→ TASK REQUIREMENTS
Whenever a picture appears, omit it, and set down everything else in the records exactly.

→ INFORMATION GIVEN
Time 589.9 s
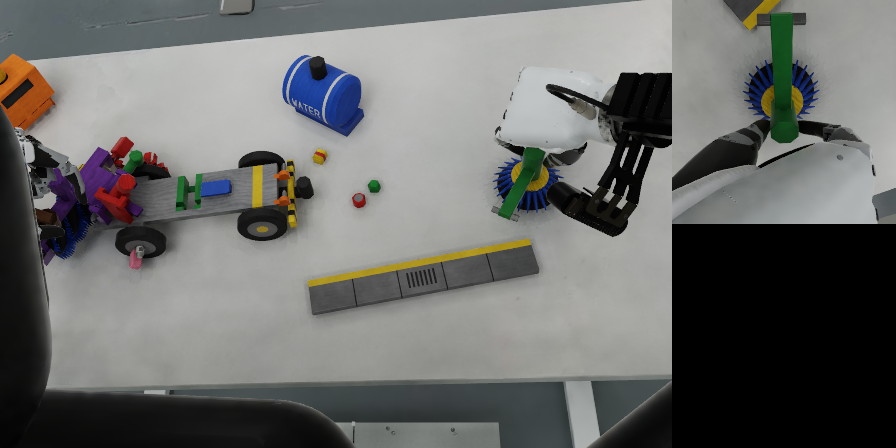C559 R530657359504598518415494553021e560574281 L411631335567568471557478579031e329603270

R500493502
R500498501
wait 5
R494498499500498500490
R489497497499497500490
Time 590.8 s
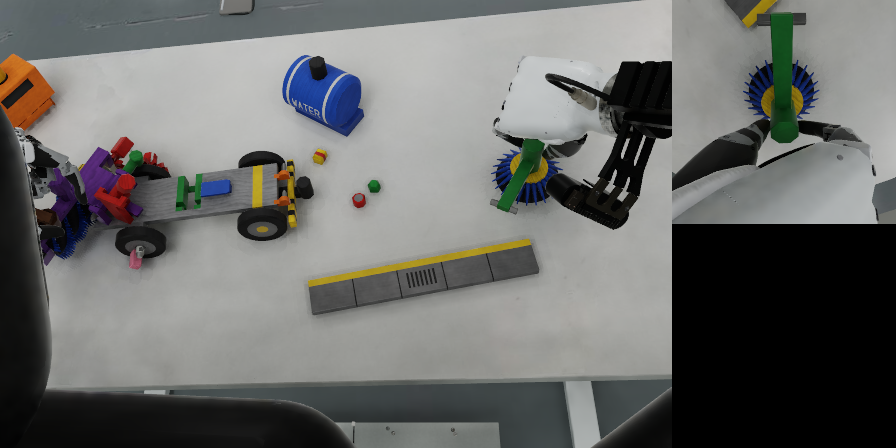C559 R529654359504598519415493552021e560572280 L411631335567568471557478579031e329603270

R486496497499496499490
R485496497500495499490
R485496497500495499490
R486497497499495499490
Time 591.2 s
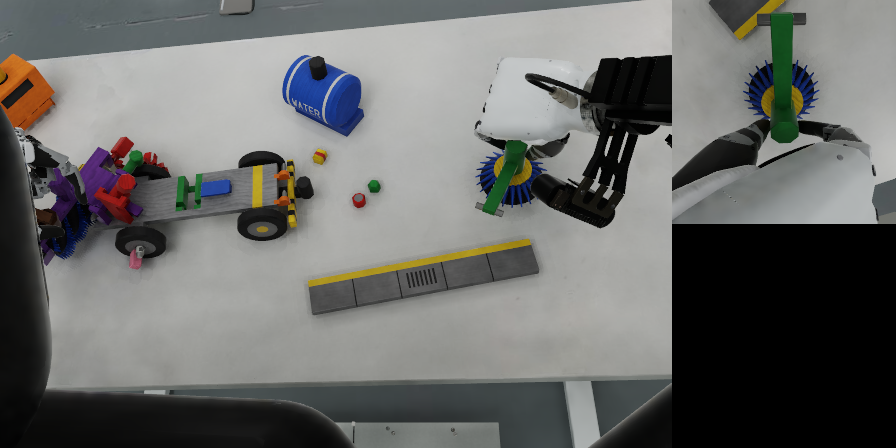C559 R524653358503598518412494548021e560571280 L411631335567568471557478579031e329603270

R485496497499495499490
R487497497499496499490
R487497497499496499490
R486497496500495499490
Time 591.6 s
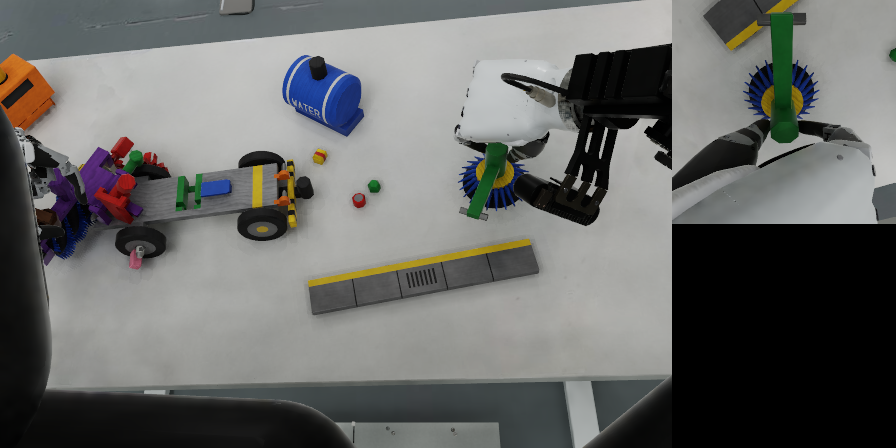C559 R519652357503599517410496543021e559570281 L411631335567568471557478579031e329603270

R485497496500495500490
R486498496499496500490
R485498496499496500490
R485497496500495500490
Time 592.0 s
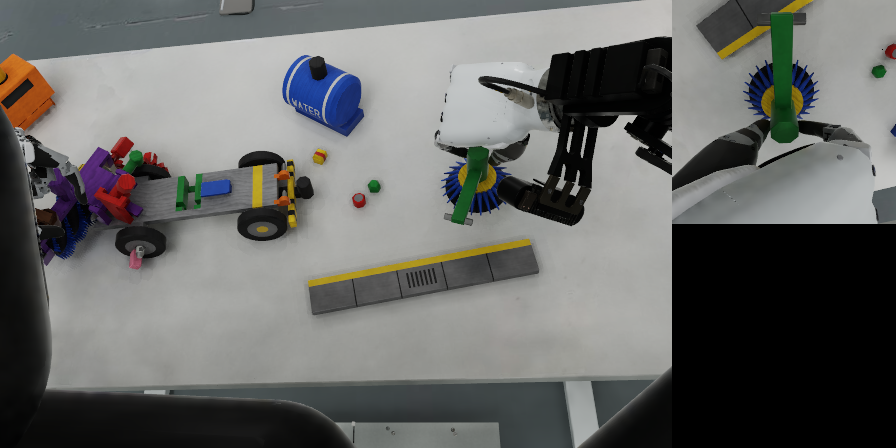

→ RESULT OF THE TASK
Time 589.9 s
C559 R530657359504598518415494553021e560574281 L411631335567568471557478579031e329603270

R500493502
R500498501
wait 5
R494498499500498500490
R489497497499497500490
Time 590.8 s
C559 R529654359504598519415493552021e560572280 L411631335567568471557478579031e329603270

R486496497499496499490
R485496497500495499490
R485496497500495499490
R486497497499495499490
Time 591.2 s
C559 R524653358503598518412494548021e560571280 L411631335567568471557478579031e329603270

R485496497499495499490
R487497497499496499490
R487497497499496499490
R486497496500495499490
Time 591.6 s
C559 R519652357503599517410496543021e559570281 L411631335567568471557478579031e329603270

R485497496500495500490
R486498496499496500490
R485498496499496500490
R485497496500495500490
Time 592.0 s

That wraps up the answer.